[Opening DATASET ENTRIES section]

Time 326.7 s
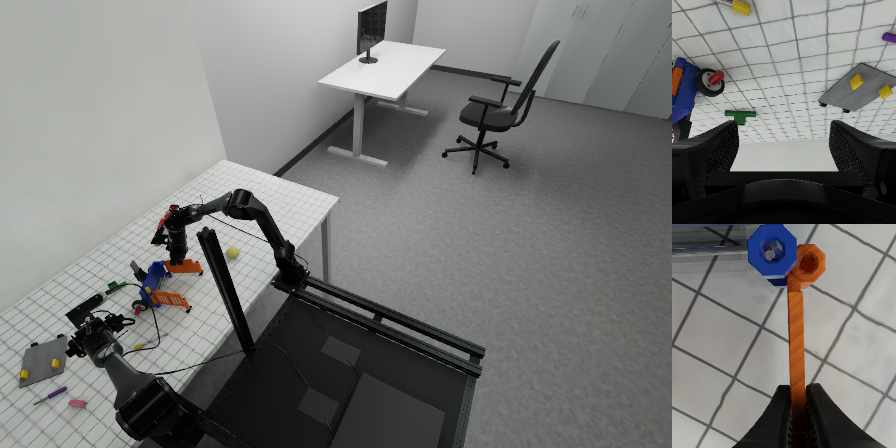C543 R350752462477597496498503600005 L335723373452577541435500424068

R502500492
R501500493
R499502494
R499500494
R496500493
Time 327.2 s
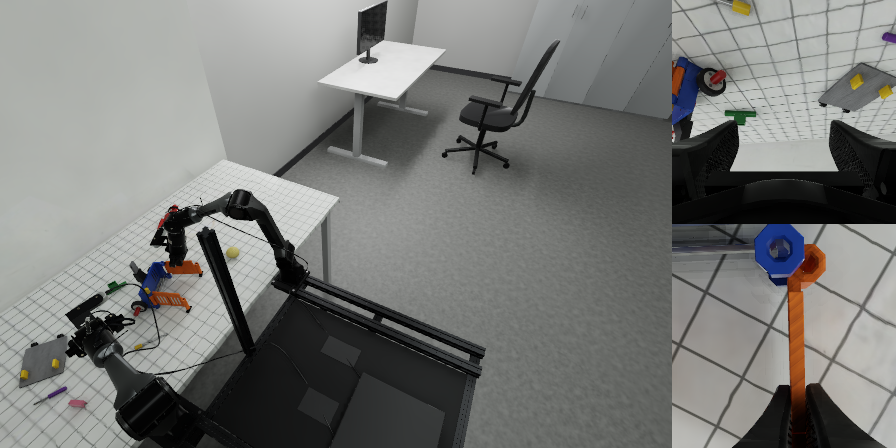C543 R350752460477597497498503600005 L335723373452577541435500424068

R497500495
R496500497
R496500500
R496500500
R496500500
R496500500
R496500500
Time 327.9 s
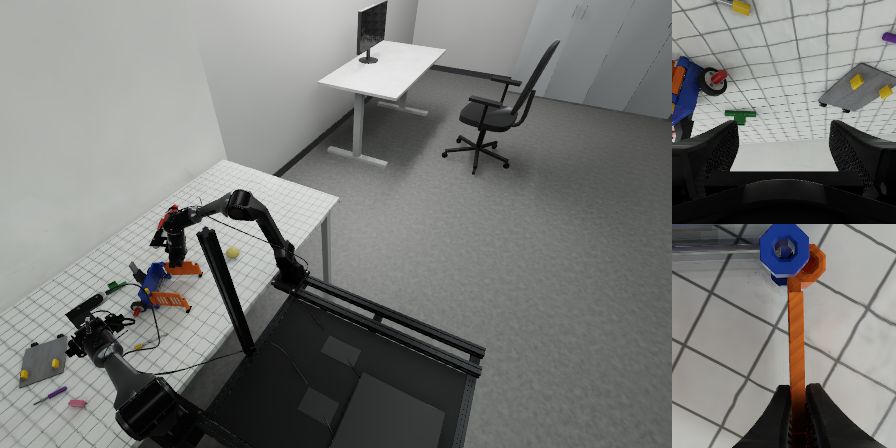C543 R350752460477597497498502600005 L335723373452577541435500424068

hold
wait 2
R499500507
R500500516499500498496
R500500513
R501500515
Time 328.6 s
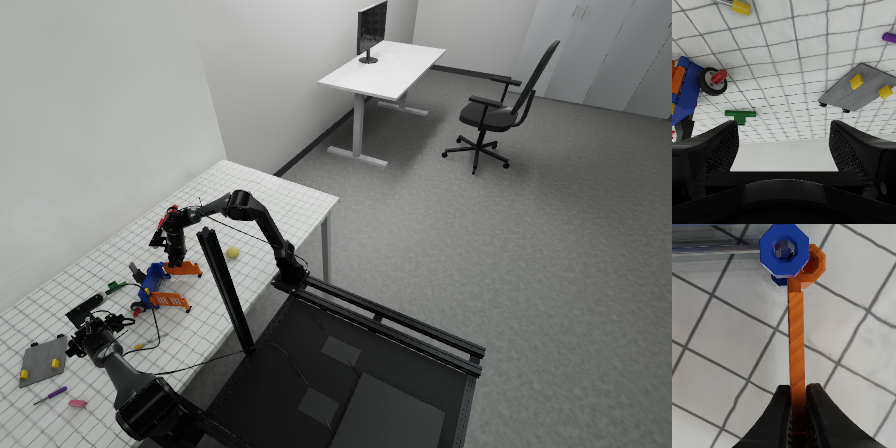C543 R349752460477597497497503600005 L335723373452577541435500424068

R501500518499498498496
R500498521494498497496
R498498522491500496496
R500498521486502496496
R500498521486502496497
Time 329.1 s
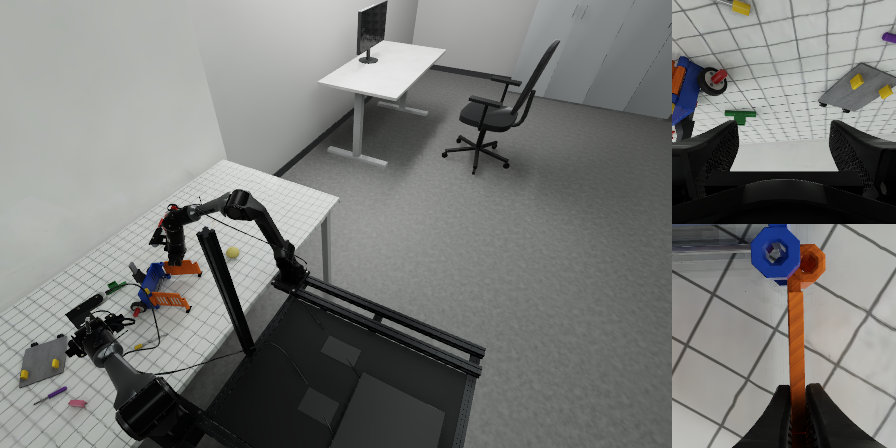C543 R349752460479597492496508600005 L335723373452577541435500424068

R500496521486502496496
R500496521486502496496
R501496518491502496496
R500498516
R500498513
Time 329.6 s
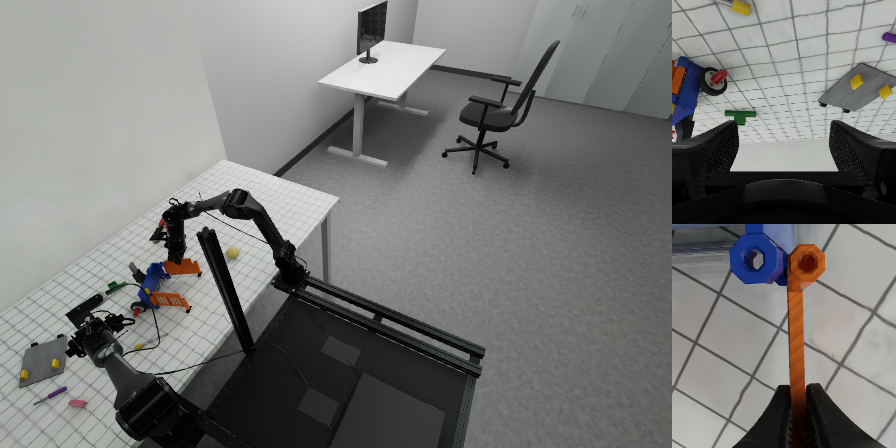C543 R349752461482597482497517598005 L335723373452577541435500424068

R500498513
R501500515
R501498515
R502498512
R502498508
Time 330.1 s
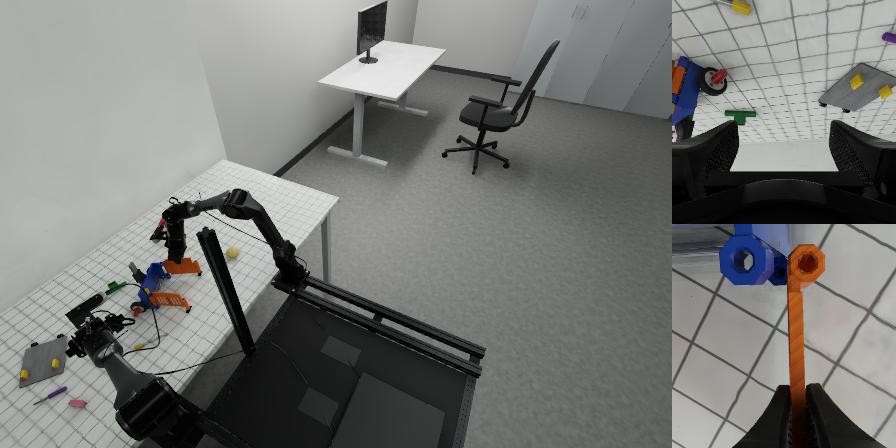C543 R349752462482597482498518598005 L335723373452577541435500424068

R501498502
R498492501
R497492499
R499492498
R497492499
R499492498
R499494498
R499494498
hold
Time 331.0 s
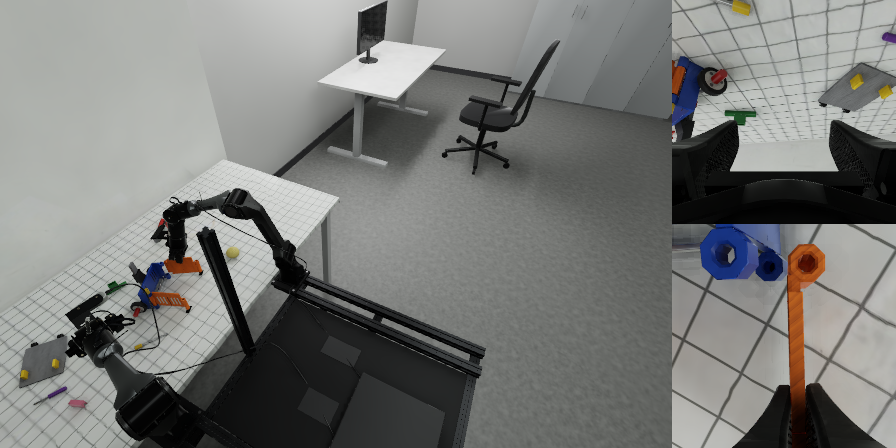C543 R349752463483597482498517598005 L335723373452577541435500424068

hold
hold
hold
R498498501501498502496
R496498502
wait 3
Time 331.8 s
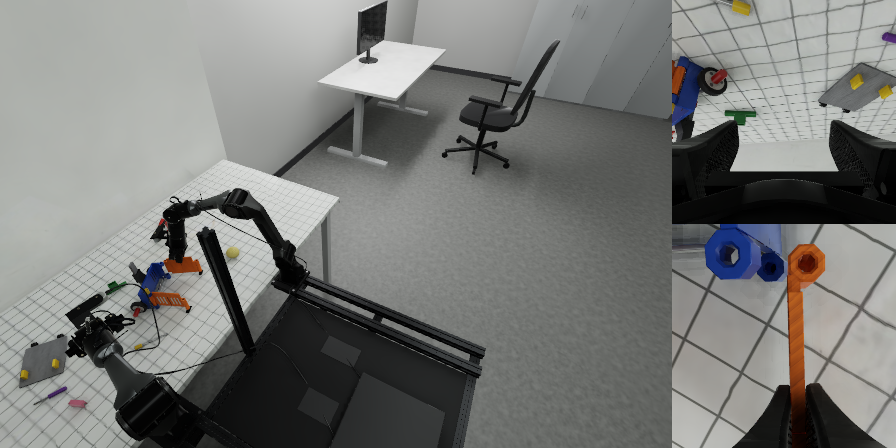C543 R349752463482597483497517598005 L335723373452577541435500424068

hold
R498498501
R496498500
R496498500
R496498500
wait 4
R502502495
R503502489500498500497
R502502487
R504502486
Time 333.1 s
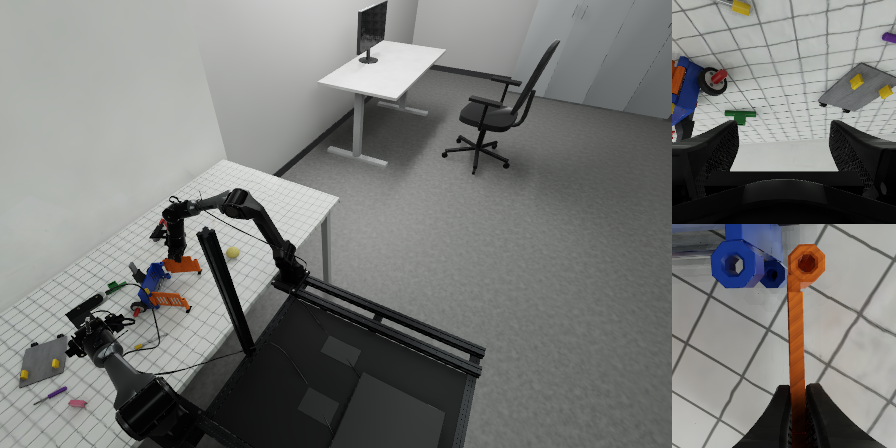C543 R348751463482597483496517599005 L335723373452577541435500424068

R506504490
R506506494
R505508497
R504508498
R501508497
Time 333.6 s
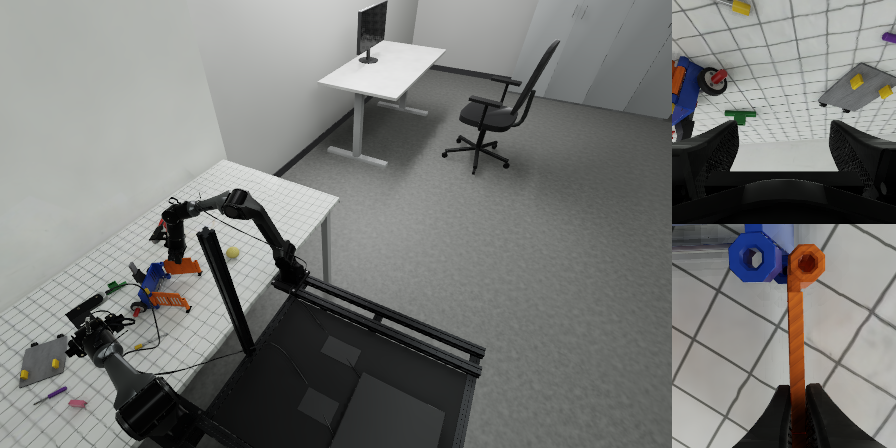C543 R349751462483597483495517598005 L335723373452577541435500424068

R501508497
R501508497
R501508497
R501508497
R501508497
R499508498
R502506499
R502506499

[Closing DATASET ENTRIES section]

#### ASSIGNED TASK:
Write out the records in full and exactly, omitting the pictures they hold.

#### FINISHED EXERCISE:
Time 326.7 s
C543 R350752462477597496498503600005 L335723373452577541435500424068

R502500492
R501500493
R499502494
R499500494
R496500493
Time 327.2 s
C543 R350752460477597497498503600005 L335723373452577541435500424068

R497500495
R496500497
R496500500
R496500500
R496500500
R496500500
R496500500
Time 327.9 s
C543 R350752460477597497498502600005 L335723373452577541435500424068

hold
wait 2
R499500507
R500500516499500498496
R500500513
R501500515
Time 328.6 s
C543 R349752460477597497497503600005 L335723373452577541435500424068

R501500518499498498496
R500498521494498497496
R498498522491500496496
R500498521486502496496
R500498521486502496497
Time 329.1 s
C543 R349752460479597492496508600005 L335723373452577541435500424068

R500496521486502496496
R500496521486502496496
R501496518491502496496
R500498516
R500498513
Time 329.6 s
C543 R349752461482597482497517598005 L335723373452577541435500424068

R500498513
R501500515
R501498515
R502498512
R502498508
Time 330.1 s
C543 R349752462482597482498518598005 L335723373452577541435500424068

R501498502
R498492501
R497492499
R499492498
R497492499
R499492498
R499494498
R499494498
hold
Time 331.0 s
C543 R349752463483597482498517598005 L335723373452577541435500424068

hold
hold
hold
R498498501501498502496
R496498502
wait 3
Time 331.8 s
C543 R349752463482597483497517598005 L335723373452577541435500424068

hold
R498498501
R496498500
R496498500
R496498500
wait 4
R502502495
R503502489500498500497
R502502487
R504502486
Time 333.1 s
C543 R348751463482597483496517599005 L335723373452577541435500424068

R506504490
R506506494
R505508497
R504508498
R501508497
Time 333.6 s
C543 R349751462483597483495517598005 L335723373452577541435500424068

R501508497
R501508497
R501508497
R501508497
R501508497
R499508498
R502506499
R502506499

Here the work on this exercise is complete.